Featuring updates from the world of waterway restoration, this edition focuses on the restorations where WRG will be holding its summer camps this year. If you’d like to see your waterways restoration project featured in a future issue, send your updates to amy.tillson@waterways.org.uk

Cotswold Canals

Cotswold Canals Trust celebrated its 50th anniversary in 2022 and continues to go from strength to strength. Recent successes include Weymoor Bridge, Inglesham Lock’s popular open day, the A38 Whitminster roundabout and now Ocean Jubilee Rail Bridge. For the second year on the trot, Cotswold Canals Partners picked up the Best New Build under £8m from the ICE SouthWest Awards, this time for Ocean Jubilee Rail Bridge. The bridge reinstates a navigable channel for boats to pass under the railway and was delivered in just seven days during Christmas 2021.

WRG’s latest contribution to the restoration and reopening of the Cotswold Canals will be to rebuild the part-demolished and largely buried Westfield Lock (now John Robinson Lock) and to reinstate the aqueduct/culvert carrying a stream under its top end.

Lichfield and Hatherton

In November 2022 LHCRT was successful in a funding bid to create an ecology park and put a section of the canal in water at Darnford Moors. The European Regional Development Fund is providing £41,200 of the grant, with match funding of £75,000 from HS2’s Community and Environment Fund.

WRG’s job for this summer is to construct 300m of new towpath through a canalside copse as part of the Darnford Moors Ecology Park. The path will be made up with timber edging and a compacted stone infill. A contractor is currently on site building the canal channel and it is expected that we will also get to work on this section once they have finished.

Lapal Canal

A new organisation, the Ty Banc Canal Group, has been formed with the aim of enhancing and promoting the canal. We will be working with them on various aspects of their navigation. Work went on for most of last year on creating a new wharf and turning basin on the Worcester & Birmingham Canal to enable visiting boats to enter the Lapal Canal.

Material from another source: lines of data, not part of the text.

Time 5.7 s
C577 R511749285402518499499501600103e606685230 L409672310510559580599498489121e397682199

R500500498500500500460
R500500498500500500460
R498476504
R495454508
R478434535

Currently there is an informal path between a bridge and the towpath. WRG volunteers will help to excavate the ground and build a new hardened path suitable for all users. This new access will consist of a switch-back ramp and pedestrian steps. A post-and-rail fence will be erected and the towpath there will also be upgraded.

Louth Canal

Louth Navigation Trust has restored the historic Navigation Warehouse in Louth, improved the towpath and carried out remedial work on some of the surviving locks. Work will continue at Ticklepenny Lock, a barrel-sided lock thought to be unique to the Louth Navigation. The brickwork is in a poor state and volunteers will employ traditional heritage building methods to restore the lock chamber using the original bricks.

Neath Canal

Following concerns about the state of management by the local authority of the formerly restored Glyn Neath to Resolven length of this South Wales Valleys canal, a new organisation, the Ty Banc Canal Group, has been formed with the aim of enhancing and promoting the canal.

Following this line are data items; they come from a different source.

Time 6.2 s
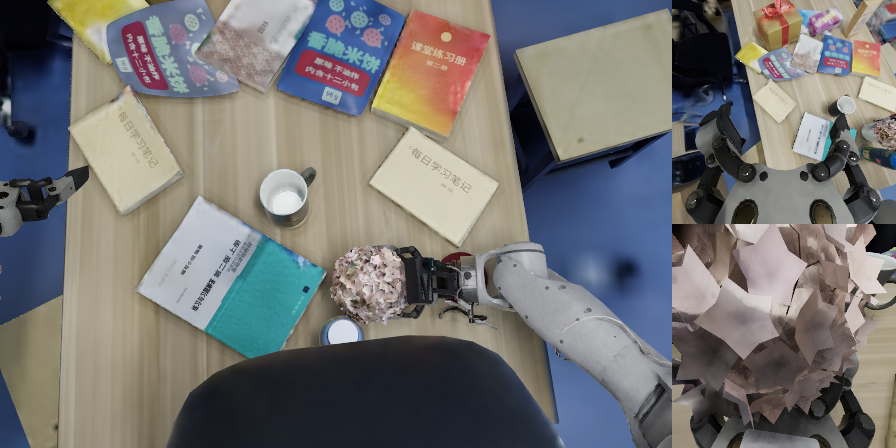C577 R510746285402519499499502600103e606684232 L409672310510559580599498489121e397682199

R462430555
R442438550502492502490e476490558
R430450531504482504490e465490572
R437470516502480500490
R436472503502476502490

WRG will be working with it on various aspects. Currently, the Neath Canal flows over the towpath in wet weather at three locations and the drainage pipes are not big enough to cope with the water flow. In addition, two timber footbridges at locks have been removed, preventing access to the lock island for vegetation management.

Volunteers will install new drainage under the towpath at three locations. They will also be building two timber footbridges. Work could also include building an overflow weir, reinstating coping stones on an aqueduct and bridge, bank protection and vegetation clearance.

Derby Canal

The Derby Canal once ran from Sandiacre on the Erewash Canal westwards to Derby, then south to meet the Trent & Mersey Canal at Swarkestone. The length through Derby has been largely obliterated by redevelopment since the canal closed, but Derby & Sandiacre Canal Trust has a cunning plan to get back there using a combination of a section of new canal, a canalised length of river, and a new boatlift called the Derby Arm.

WRG has held camps at Borrowash for several years and has been engaged in remedial work to the lock chamber. This year’s camp will move upstream of the lock and volunteers will do remedial work to the masonry canal bank walls.

Canal Camps

IWA’s Waterway Recovery Group has launched its summer programme of working holidays called Canal Camps. These week-long getaways mean that you can help restore the derelict waterways of England and Wales. Canal Camps are a great experience for anyone who loves being outdoors and enjoys meeting new people om di erent backgrounds and of di erent ages.

This summer, volunteers will support seven di erent canal restoration projects and undertake a range of work. For example, volunteers will help rebuild John Robinson Lock on the Cotswold Canals, or reinstate the aqueduct/ culvert carrying a stream under its top end. They may even be involved in the construction of 300m of new towpath on Lichfield Canal or help create an access ramp between the bridge and the towpath on the Lapal Canal.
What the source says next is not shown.